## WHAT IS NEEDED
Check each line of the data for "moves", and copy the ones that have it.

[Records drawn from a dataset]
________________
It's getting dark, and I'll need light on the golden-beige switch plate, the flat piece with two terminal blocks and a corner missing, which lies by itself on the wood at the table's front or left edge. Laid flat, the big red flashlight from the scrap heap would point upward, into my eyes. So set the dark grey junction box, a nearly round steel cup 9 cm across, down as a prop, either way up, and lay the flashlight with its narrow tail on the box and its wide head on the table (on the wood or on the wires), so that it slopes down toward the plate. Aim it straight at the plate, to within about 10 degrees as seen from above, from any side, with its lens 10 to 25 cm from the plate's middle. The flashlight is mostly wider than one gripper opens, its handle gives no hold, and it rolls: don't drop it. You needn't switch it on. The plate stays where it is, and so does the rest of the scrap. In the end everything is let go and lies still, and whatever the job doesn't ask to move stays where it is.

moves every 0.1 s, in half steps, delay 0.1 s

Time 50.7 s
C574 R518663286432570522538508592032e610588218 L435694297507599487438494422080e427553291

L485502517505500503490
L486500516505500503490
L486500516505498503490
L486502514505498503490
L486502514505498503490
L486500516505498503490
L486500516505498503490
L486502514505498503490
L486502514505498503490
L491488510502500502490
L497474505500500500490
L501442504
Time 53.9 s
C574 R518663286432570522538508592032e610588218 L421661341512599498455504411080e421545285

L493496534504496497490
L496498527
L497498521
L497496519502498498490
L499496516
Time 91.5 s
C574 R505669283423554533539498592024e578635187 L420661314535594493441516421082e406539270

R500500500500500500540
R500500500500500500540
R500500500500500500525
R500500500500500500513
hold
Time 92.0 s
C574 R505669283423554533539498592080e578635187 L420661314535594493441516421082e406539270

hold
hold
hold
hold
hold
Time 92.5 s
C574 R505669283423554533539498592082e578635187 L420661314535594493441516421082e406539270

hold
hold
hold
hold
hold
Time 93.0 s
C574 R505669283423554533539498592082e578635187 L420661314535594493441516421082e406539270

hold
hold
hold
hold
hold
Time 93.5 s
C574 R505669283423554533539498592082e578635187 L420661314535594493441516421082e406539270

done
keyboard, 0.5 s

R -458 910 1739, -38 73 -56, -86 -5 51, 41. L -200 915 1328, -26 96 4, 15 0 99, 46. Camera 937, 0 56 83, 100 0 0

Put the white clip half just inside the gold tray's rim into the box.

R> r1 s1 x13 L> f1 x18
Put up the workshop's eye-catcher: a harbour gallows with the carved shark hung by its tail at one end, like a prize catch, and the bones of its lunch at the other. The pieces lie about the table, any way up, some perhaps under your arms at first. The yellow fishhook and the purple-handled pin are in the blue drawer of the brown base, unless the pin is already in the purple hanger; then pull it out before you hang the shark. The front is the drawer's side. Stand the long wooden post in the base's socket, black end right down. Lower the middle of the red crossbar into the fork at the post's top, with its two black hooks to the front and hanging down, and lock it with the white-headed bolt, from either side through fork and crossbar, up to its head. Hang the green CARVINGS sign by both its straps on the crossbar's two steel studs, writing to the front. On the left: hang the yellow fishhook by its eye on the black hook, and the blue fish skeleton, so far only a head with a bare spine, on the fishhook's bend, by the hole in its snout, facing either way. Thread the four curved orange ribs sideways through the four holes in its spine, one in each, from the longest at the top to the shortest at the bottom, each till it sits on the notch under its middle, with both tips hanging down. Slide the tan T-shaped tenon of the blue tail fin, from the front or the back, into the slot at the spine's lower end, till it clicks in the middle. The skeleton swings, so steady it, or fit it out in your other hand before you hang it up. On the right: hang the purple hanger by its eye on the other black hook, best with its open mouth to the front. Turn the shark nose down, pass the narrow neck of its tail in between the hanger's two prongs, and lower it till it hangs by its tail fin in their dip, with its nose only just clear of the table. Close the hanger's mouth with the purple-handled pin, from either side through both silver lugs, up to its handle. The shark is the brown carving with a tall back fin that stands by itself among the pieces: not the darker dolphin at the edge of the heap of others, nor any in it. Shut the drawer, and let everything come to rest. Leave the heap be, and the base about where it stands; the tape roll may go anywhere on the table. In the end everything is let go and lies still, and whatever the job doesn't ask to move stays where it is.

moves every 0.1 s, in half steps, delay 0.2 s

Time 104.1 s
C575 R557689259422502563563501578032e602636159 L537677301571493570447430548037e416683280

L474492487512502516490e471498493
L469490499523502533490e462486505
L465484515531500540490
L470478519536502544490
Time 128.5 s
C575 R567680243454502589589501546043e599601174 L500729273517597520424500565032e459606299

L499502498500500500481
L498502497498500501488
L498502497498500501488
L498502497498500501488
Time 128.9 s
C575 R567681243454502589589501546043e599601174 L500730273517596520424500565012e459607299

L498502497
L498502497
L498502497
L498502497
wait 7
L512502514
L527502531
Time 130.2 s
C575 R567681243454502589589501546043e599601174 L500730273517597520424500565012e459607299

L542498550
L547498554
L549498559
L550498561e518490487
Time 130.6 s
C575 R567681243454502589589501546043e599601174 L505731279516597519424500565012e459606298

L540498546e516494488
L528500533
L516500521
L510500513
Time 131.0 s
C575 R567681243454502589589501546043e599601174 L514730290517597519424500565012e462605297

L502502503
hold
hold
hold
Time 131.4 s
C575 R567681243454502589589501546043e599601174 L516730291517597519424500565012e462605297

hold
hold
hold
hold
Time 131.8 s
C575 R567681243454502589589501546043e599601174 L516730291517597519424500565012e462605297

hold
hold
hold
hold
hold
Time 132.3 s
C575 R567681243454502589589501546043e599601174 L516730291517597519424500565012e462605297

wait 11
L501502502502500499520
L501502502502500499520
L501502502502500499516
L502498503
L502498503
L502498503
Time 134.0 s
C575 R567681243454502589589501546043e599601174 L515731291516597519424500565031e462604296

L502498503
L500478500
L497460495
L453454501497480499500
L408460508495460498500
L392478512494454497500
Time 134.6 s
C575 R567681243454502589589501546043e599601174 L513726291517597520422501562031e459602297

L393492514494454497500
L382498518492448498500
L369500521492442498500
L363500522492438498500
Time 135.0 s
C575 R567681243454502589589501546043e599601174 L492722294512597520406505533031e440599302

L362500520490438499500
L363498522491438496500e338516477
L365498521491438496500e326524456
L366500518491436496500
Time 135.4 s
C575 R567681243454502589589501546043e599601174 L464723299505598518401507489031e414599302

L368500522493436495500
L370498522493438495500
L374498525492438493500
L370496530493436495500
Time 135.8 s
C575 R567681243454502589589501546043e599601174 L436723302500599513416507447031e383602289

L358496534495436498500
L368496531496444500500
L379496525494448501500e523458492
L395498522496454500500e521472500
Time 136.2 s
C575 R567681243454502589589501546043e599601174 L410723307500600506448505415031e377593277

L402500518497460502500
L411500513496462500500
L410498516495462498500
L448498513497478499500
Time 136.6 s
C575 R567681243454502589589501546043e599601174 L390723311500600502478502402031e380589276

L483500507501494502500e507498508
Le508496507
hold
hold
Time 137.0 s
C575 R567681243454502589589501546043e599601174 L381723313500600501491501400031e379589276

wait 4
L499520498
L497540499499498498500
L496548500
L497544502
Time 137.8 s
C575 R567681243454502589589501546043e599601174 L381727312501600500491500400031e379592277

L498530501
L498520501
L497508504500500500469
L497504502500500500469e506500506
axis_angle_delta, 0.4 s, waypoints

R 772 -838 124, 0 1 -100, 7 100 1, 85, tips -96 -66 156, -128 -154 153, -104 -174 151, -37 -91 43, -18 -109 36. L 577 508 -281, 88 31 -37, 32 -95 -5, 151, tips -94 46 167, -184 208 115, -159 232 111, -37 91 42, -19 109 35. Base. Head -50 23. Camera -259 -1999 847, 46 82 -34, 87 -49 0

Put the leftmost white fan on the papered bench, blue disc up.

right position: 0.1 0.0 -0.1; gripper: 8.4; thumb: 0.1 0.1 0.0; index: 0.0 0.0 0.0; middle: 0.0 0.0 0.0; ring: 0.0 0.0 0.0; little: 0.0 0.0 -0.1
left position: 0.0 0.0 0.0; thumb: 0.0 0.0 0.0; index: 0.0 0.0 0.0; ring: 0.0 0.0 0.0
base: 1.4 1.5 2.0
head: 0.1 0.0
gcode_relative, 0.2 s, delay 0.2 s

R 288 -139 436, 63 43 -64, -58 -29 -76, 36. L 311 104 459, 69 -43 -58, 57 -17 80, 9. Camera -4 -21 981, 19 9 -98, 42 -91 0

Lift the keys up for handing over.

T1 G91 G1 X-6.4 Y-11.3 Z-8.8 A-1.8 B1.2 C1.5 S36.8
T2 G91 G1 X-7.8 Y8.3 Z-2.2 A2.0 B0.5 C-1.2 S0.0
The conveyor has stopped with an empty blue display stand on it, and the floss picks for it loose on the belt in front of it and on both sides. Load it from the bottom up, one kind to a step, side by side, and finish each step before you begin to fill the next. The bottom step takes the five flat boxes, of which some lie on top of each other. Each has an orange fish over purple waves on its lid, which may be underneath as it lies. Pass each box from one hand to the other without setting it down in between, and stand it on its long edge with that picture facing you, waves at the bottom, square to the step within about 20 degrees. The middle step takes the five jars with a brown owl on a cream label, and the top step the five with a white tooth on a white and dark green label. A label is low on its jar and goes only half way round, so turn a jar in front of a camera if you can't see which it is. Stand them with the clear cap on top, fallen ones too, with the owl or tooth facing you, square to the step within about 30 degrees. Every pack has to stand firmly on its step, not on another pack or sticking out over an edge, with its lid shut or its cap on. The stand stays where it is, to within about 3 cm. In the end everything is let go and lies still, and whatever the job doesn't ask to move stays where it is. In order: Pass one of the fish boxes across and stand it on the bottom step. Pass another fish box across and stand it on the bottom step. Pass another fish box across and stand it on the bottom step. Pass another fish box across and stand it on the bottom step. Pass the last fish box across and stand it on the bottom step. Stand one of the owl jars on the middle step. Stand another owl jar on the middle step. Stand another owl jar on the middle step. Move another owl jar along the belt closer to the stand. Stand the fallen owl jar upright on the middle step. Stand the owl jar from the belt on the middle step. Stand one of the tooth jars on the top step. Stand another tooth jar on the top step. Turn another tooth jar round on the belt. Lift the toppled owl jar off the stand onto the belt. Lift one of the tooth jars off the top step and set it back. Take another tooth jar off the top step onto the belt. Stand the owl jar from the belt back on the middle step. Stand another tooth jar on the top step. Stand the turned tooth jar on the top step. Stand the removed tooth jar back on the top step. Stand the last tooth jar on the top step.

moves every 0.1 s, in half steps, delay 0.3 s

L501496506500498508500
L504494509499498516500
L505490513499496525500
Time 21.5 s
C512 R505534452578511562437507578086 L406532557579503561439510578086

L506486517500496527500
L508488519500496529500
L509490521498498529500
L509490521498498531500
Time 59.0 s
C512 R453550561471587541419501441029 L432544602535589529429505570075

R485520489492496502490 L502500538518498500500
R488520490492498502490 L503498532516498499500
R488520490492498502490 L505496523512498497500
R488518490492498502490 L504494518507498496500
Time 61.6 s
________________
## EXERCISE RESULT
moves every 0.1 s, in half steps, delay 0.1 s
moves every 0.1 s, in half steps, delay 0.2 s
moves every 0.1 s, in half steps, delay 0.3 s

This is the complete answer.